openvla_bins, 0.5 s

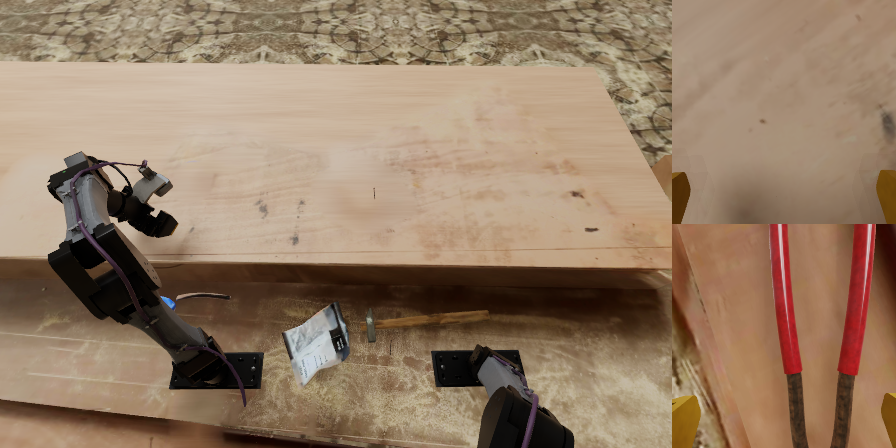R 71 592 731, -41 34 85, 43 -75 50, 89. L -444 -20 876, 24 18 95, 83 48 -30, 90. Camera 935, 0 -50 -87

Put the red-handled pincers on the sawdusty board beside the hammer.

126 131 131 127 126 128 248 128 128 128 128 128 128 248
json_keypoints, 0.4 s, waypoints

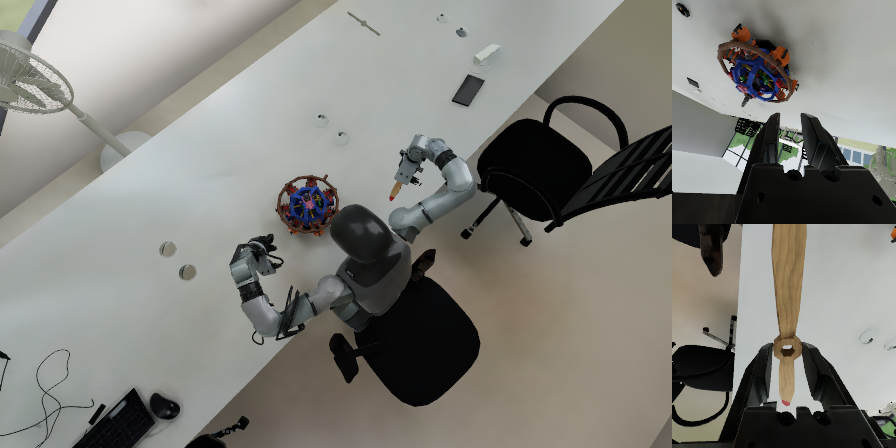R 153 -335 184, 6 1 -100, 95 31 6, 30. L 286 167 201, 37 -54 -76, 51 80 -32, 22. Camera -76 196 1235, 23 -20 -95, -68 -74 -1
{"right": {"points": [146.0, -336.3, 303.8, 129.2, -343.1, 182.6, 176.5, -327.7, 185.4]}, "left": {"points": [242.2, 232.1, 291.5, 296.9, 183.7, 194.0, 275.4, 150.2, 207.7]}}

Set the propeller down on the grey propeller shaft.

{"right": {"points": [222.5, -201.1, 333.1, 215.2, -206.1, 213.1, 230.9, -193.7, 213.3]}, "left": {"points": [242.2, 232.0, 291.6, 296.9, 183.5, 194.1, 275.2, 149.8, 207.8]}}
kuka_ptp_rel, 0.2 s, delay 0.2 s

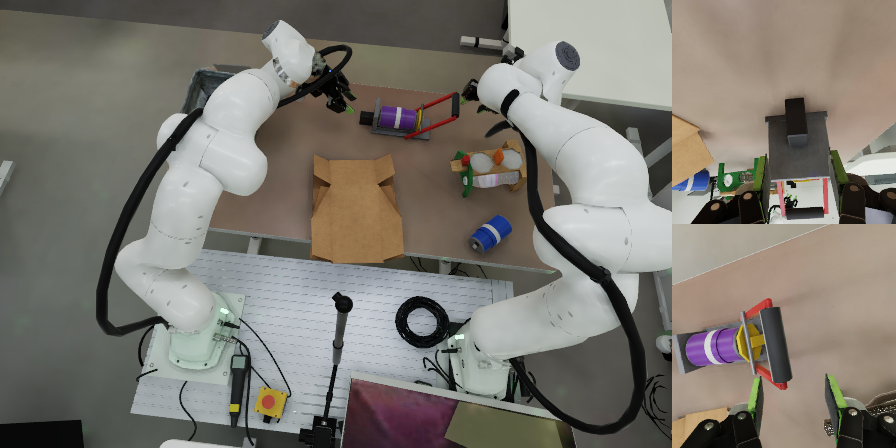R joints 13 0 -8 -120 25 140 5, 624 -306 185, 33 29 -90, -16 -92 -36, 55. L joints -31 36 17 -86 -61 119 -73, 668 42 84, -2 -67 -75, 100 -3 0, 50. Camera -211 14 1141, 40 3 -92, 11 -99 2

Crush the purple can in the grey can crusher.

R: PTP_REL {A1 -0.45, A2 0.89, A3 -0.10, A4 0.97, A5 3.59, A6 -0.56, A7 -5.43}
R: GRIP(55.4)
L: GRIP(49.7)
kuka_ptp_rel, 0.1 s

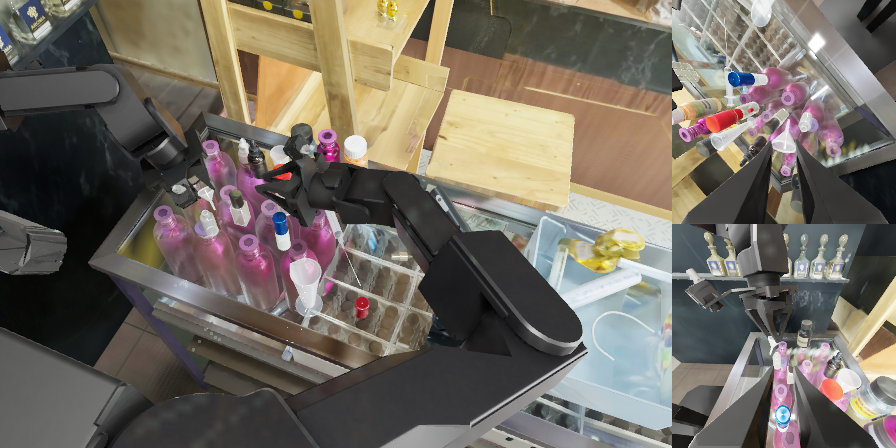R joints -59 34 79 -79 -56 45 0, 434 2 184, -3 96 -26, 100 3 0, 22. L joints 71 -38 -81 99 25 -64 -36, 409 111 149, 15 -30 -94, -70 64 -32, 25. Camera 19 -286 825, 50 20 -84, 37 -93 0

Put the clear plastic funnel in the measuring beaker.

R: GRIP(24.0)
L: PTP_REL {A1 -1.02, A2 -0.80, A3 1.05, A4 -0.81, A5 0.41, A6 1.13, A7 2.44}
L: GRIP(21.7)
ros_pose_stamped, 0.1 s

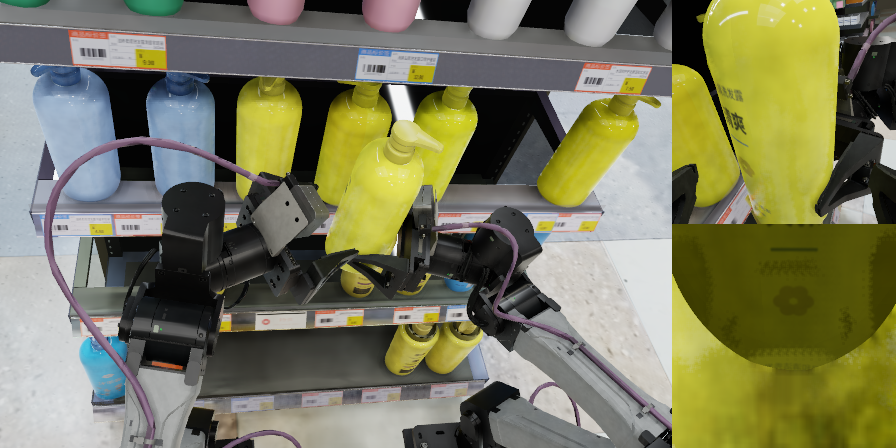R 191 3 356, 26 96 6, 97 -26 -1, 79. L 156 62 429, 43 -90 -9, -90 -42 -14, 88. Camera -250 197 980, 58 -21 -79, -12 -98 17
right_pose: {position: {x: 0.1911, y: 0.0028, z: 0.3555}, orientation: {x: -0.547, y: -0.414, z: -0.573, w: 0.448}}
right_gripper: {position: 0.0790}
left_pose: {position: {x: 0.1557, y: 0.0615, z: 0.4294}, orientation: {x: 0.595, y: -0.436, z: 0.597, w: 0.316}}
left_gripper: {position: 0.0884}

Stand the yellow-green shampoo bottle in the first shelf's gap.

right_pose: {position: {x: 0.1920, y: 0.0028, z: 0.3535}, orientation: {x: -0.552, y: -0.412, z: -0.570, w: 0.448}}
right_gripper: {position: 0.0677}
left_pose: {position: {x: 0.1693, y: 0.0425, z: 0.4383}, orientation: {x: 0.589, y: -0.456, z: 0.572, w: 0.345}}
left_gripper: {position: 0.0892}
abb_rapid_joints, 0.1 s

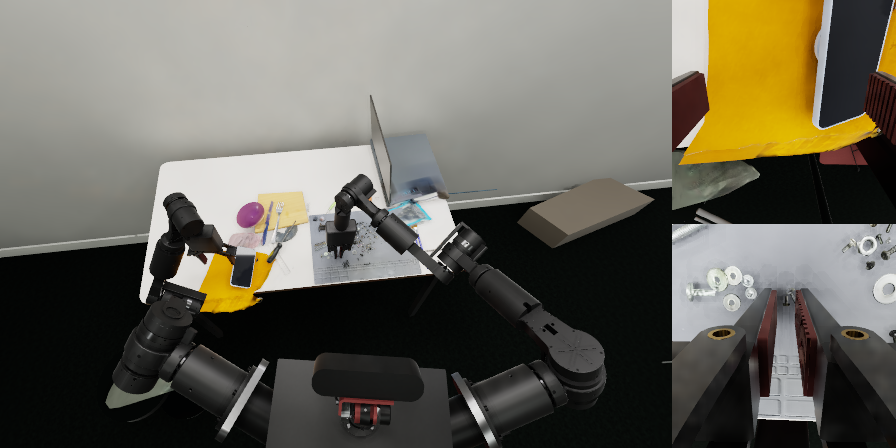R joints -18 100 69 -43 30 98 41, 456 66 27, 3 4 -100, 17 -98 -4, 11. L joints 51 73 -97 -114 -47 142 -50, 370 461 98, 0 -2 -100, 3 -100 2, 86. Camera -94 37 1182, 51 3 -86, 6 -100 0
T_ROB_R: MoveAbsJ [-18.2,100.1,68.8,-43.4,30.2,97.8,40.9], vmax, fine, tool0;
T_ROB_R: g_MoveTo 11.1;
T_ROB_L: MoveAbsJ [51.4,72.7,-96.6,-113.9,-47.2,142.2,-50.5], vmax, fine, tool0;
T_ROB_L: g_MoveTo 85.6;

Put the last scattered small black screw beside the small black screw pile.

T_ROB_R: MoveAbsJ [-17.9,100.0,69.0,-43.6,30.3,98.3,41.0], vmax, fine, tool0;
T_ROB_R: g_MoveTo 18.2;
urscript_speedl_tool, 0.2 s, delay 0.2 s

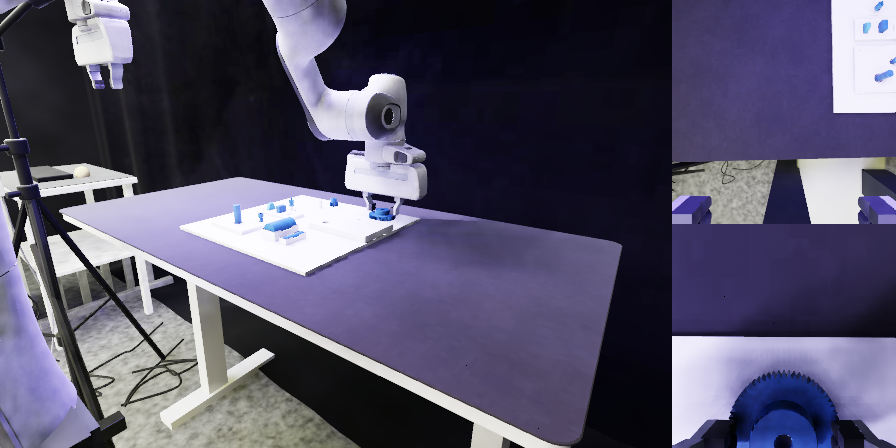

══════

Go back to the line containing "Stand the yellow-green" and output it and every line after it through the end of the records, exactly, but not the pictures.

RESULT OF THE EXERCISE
Stand the yellow-green shampoo bottle in the first shelf's gap.

right_pose: {position: {x: 0.1920, y: 0.0028, z: 0.3535}, orientation: {x: -0.552, y: -0.412, z: -0.570, w: 0.448}}
right_gripper: {position: 0.0677}
left_pose: {position: {x: 0.1693, y: 0.0425, z: 0.4383}, orientation: {x: 0.589, y: -0.456, z: 0.572, w: 0.345}}
left_gripper: {position: 0.0892}
abb_rapid_joints, 0.1 s

R joints -18 100 69 -43 30 98 41, 456 66 27, 3 4 -100, 17 -98 -4, 11. L joints 51 73 -97 -114 -47 142 -50, 370 461 98, 0 -2 -100, 3 -100 2, 86. Camera -94 37 1182, 51 3 -86, 6 -100 0
T_ROB_R: MoveAbsJ [-18.2,100.1,68.8,-43.4,30.2,97.8,40.9], vmax, fine, tool0;
T_ROB_R: g_MoveTo 11.1;
T_ROB_L: MoveAbsJ [51.4,72.7,-96.6,-113.9,-47.2,142.2,-50.5], vmax, fine, tool0;
T_ROB_L: g_MoveTo 85.6;

Put the last scattered small black screw beside the small black screw pile.

T_ROB_R: MoveAbsJ [-17.9,100.0,69.0,-43.6,30.3,98.3,41.0], vmax, fine, tool0;
T_ROB_R: g_MoveTo 18.2;
urscript_speedl_tool, 0.2 s, delay 0.2 s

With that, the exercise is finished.